Malcolm Gladwell Takes On Golf In A Peculiar Way
/Longtime writer and now podcaster Malcolm Gladwell doesn't like golf very much. He chooses a peculiar path to attack the sport in the kickoff to season two of his popular podcast series.
Here is the pod description:
In the middle of Los Angeles — a city with some of the most expensive real estate in the world — there are a half a dozen exclusive golf courses, massive expanses dedicated to the pleasure of a privileged few. How do private country clubs afford the property tax on 300 acres of prime Beverly Hills real estate? RH brings in tax assessors, economists, and philosophers to probe the question of the weird obsession among the wealthy with the game of golf.
Since he picks on my home city and blames the clubs there for tax breaks and what was actually a lack of foresight by city planners to build more parks, I'll let Joel Beall of GolfDigest.com offer the first and most level-headed counterpoint.
Gladwell takes umbrage with California exemptions that allows golf courses to pay a small percentage rather than a variable tax like other properties. To Gladwell, golf courses are getting a free pass from paying their social dues, bemoaning the money that state and city governments are missing out.

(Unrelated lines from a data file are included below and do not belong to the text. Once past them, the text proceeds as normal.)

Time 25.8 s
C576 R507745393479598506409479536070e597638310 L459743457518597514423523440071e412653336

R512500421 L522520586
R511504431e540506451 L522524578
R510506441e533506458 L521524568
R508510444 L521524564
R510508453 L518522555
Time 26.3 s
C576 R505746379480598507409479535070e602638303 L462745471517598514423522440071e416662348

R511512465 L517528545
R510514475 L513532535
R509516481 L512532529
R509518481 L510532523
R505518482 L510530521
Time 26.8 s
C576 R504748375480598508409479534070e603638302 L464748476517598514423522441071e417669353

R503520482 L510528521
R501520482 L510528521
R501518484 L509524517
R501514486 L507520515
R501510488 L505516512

Similar to his objection on golf-infatuated CEOs, Gladwell's outrage is fixated on the wrong entity. For the game is far from alone in receiving peculiar government regulations. Baseball's antitrust exemption is one of the most criticized doctrines in our nation's legal structure, and the stadium deals brokered between professional sports teams and their local governments continue to be a taxpayer burden. This is not to defend these policies, but let's just say golf has plenty of company when it comes to flaws with the tax code.
As always with Gladwell's work, I found his presentation and points thought-provoking. His podcast presentation style is fresh, and his roundabout methodology to backing a point is consistent with his popular books. But I struggle with his zeroing in on long-established private clubs as stealing from the public something their visionary founders created and fostered.
To suggest the public is subsidizing such facilities, while bemoaning their chain-linked fences and refusal to let the public stroll the grounds St Andrews style, ignores the history of Los Angeles, where leaders whiffed on multiple opportunities to create a better park system. (Here is the Olmsted Brothers 1930 assessment of Los Angeles that was ultimately ignored and would have created the kinds of places for non-golfers to recreate.)
The pod also suggests an underlying frustration with golf played by CEO's and President Trump ("crack cocaine for white guys"). While promoting the pod on the CBS Morning Show, Gladwell received one particularly fun bit of pushback from Charlie Rose, a golfer. The interview is worth watching.